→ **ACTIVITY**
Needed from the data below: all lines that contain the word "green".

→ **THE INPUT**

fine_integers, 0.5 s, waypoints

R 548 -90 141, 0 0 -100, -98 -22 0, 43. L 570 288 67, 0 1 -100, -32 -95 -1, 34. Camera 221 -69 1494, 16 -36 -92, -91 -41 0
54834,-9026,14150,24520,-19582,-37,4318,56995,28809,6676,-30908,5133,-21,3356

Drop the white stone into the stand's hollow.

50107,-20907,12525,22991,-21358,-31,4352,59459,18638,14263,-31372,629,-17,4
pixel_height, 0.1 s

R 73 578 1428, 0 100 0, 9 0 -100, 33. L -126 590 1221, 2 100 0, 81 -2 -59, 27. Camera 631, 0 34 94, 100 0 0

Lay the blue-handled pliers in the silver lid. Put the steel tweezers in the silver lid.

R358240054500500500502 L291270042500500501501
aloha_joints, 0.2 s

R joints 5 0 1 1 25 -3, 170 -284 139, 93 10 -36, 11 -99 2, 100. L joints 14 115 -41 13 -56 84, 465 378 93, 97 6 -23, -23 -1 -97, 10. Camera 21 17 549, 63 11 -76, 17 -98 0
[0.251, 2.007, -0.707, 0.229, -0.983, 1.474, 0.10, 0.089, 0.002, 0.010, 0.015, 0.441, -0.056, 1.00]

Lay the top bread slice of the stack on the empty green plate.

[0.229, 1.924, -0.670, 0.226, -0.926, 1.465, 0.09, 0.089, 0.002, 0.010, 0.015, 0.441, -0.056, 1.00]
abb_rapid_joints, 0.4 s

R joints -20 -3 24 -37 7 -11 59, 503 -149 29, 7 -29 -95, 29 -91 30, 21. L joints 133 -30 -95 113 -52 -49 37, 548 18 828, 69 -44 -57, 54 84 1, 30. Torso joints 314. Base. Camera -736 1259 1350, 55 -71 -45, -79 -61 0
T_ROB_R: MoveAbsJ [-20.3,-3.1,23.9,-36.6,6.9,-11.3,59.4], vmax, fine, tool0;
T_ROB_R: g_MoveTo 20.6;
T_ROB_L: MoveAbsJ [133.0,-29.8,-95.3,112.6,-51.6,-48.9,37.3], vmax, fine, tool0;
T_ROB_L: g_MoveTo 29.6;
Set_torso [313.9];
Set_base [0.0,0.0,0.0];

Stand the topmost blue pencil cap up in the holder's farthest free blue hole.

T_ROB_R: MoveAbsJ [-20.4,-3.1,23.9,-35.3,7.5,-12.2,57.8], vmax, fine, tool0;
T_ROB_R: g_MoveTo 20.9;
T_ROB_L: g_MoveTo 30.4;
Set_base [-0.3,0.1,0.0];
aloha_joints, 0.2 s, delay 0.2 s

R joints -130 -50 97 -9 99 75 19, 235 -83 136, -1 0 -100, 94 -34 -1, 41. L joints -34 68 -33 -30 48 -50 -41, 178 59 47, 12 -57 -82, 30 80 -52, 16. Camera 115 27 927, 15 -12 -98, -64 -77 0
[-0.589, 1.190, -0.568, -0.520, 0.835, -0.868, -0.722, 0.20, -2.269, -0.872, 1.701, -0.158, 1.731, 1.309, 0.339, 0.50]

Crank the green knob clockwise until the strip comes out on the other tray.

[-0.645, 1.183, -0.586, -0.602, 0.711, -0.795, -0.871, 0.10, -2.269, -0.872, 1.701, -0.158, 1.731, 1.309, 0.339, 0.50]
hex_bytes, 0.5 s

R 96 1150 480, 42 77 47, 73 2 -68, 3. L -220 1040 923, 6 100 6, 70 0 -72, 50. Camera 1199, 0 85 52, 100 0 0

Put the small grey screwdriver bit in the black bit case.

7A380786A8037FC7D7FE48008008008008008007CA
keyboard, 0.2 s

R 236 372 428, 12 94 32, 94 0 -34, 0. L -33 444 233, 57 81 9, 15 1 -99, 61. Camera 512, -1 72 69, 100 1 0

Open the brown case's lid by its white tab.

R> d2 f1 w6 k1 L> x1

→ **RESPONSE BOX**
Lay the top bread slice of the stack on the empty green plate.
Crank the green knob clockwise until the strip comes out on the other tray.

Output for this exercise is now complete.